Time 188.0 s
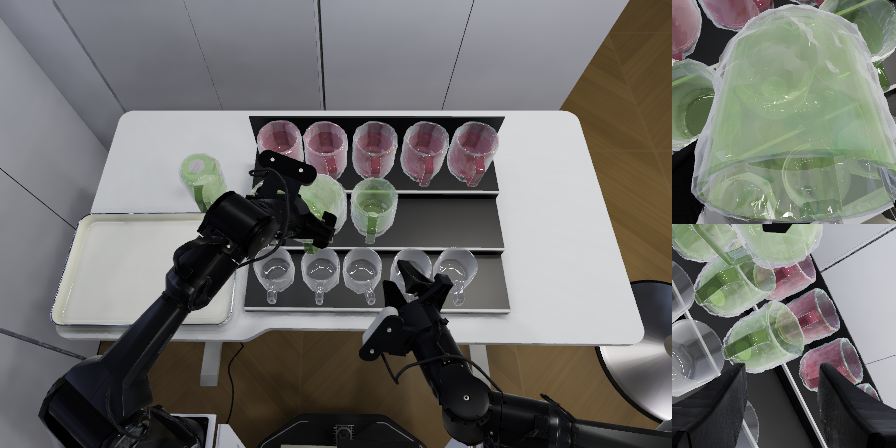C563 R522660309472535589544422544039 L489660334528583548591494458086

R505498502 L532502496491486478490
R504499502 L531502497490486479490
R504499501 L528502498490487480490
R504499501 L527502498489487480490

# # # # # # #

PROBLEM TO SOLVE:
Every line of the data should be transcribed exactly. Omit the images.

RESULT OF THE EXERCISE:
Time 188.0 s
C563 R522660309472535589544422544039 L489660334528583548591494458086

R505498502 L532502496491486478490
R504499502 L531502497490486479490
R504499501 L528502498490487480490
R504499501 L527502498489487480490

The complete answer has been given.